Perhaps her courage was born of desperation, but God uses her and her faith to heal and restore both of them. She expands Jesus’ vision to include the Gentiles, the outsiders, those that others consider beneath their notice. Then Jesus sees her, truly sees her, and finds the energy to heal her daughter.
But she is not the only one changed by their encounter, and we know this, too, because of geography. In the very next story, which we heard read in our gospel today, Jesus returned from Tyre to the region of the Decapolis near the Sea of Galilee by way of Sidon. To give you a little context, it would be like saying, Jesus returned from Cannon Beach to Bend by way of the Olympic Peninsula. It was not exactly on the way. He heads east by going north. It makes no sense.
But when they bring to him a deaf man in Sidon, who is almost certainly a Gentile, Jesus does not hesitate but heals him. And it is as if every scripture of the Old Testament has been fulfilled.
Mark may have included the story because it was part of his telling of what Jesus did, but this story would have become significant for Gentiles entering the church and even more important for Jewish people who followed Jesus first but thought of gentiles as dogs. This story remains a powerful story for us, the followers of Jesus.
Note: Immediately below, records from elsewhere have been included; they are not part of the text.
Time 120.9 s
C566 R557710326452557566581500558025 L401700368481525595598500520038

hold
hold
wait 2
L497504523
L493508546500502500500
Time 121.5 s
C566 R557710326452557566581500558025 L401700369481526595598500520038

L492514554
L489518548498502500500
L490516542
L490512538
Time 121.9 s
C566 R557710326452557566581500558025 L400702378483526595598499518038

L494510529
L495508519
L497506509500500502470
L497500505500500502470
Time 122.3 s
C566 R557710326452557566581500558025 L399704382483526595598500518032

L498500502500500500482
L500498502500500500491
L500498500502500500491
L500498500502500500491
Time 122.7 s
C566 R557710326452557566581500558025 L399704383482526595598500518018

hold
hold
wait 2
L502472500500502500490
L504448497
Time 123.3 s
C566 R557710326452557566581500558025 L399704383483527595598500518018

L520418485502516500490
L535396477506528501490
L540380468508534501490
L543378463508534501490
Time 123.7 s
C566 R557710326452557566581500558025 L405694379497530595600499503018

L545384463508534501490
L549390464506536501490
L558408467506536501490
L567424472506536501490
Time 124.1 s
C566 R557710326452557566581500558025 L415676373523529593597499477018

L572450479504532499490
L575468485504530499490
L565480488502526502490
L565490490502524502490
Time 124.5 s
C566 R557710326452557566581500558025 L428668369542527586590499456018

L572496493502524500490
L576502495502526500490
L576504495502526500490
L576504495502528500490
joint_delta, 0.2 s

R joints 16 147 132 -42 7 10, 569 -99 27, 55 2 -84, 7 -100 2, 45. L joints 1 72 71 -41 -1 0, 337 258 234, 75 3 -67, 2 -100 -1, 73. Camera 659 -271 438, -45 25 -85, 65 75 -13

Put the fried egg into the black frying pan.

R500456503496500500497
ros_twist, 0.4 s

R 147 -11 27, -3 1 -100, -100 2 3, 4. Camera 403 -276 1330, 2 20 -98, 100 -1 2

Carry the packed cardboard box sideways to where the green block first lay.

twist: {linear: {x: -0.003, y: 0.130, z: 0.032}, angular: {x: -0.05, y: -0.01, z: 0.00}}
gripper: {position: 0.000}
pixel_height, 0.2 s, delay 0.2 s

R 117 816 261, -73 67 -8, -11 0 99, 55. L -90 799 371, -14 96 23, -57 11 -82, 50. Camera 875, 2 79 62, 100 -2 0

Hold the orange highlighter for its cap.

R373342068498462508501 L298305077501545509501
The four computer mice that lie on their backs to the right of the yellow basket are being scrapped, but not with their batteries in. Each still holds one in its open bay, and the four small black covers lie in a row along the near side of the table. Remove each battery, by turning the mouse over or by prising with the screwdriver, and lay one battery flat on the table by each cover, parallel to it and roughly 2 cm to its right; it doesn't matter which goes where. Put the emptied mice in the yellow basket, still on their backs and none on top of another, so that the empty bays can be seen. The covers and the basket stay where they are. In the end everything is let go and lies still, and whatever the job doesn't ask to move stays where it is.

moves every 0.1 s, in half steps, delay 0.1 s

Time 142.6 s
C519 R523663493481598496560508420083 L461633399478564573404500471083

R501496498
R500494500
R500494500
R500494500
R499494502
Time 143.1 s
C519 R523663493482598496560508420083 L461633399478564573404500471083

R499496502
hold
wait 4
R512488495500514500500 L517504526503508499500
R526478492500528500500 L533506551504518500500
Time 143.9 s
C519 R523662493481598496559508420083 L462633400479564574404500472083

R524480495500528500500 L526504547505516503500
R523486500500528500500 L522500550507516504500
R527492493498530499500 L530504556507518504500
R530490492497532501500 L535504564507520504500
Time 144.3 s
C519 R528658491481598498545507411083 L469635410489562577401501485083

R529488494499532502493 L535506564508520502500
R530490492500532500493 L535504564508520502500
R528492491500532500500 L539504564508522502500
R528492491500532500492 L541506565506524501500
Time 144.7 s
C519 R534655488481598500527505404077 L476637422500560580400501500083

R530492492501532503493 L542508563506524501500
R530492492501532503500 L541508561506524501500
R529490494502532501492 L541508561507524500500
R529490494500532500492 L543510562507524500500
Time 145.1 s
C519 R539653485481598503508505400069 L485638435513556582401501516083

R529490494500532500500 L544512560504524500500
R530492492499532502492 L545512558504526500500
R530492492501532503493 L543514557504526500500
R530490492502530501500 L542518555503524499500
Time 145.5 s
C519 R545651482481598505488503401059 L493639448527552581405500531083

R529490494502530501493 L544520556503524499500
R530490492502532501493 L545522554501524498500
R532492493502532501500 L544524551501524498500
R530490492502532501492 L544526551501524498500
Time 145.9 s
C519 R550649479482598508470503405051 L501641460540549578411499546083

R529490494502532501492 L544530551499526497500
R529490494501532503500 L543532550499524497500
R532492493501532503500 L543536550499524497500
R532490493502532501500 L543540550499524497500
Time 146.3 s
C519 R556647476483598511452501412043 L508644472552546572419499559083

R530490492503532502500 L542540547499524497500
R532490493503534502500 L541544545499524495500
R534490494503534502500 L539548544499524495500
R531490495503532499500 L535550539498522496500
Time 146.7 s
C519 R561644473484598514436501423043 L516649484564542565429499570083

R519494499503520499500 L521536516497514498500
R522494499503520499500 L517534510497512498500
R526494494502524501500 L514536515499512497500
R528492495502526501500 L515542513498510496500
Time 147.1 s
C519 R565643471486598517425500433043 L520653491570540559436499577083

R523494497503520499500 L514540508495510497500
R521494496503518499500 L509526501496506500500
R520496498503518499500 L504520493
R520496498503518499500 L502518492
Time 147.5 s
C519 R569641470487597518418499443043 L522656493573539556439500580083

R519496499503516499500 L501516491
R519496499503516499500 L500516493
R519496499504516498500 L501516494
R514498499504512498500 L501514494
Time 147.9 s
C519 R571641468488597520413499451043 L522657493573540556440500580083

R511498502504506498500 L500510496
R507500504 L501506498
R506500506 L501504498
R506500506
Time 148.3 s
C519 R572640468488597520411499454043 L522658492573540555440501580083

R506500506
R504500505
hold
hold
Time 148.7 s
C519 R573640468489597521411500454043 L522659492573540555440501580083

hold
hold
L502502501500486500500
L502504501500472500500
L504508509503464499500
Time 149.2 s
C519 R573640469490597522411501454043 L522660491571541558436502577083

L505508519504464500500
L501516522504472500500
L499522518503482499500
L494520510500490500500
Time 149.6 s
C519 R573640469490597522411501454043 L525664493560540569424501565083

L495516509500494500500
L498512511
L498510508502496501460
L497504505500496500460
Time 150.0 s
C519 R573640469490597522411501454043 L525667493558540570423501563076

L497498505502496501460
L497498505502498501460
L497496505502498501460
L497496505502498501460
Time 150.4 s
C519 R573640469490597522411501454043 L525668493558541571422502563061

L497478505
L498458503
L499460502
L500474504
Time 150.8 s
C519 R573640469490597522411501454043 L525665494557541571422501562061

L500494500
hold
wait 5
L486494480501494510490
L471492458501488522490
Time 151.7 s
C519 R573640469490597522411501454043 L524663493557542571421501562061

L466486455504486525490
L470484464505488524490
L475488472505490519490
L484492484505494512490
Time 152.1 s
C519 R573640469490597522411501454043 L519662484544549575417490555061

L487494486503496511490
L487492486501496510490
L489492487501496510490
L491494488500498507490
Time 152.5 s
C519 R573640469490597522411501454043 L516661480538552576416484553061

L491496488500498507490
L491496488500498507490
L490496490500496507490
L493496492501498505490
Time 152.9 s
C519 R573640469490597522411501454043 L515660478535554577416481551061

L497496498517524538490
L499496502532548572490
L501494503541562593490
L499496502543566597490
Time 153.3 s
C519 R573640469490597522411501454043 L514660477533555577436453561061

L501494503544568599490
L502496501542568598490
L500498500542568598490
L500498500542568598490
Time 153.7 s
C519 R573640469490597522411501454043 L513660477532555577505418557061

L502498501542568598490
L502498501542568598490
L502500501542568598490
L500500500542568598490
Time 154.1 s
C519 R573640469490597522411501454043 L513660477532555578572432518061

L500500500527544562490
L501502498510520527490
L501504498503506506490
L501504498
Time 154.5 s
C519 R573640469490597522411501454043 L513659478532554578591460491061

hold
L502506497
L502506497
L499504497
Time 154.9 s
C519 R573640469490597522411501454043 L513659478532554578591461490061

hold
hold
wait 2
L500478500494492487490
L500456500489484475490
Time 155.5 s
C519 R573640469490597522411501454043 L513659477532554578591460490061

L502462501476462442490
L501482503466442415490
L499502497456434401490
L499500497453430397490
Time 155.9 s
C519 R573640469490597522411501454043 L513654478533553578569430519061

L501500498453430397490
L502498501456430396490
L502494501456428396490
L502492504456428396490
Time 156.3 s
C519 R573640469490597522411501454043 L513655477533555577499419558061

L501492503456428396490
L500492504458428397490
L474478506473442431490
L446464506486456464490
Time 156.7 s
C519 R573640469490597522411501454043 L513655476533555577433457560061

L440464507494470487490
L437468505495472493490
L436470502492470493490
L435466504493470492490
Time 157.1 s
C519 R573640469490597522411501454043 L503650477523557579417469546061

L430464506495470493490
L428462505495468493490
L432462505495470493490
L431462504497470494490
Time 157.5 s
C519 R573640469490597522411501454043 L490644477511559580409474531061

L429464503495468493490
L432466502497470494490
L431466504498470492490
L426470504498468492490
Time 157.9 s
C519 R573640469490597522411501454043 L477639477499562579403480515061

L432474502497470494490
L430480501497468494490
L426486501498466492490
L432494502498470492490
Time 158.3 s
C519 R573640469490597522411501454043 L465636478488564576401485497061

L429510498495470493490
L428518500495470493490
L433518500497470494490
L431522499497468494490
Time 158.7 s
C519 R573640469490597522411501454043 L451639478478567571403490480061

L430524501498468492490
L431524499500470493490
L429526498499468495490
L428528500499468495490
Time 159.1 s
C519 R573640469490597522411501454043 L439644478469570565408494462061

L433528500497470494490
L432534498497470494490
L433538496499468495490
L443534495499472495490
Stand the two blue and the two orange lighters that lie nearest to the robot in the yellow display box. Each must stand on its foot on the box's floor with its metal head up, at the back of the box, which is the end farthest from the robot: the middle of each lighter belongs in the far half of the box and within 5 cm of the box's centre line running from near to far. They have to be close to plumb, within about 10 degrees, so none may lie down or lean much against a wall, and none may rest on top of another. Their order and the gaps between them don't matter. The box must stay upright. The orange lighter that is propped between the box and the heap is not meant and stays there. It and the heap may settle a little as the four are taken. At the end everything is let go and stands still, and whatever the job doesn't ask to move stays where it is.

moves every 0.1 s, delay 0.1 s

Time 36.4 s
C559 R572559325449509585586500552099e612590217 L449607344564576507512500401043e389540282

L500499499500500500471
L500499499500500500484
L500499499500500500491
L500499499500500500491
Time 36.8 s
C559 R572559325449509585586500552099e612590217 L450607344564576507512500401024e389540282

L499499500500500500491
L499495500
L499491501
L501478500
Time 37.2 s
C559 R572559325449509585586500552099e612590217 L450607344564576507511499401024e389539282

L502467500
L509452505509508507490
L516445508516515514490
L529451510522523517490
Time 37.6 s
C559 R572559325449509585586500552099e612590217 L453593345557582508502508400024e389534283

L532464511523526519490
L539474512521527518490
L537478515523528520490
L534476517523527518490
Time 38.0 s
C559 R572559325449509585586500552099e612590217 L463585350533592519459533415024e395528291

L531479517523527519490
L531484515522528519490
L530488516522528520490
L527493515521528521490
It is a powerful story for those of us who might feel like the children of God, but on our worst days we may feel unworthy of sitting at the table. It is especially powerful today as we hear stories of the descendants of the Syrophoenician people who are even now seeking a place for new life. This story reminds us that there is no hierarchy in Jesus’ waiting room, that Jesus the Doctor will see us all. Jesus heals us all, feeding us with abundant life and welcoming us all to the table of life.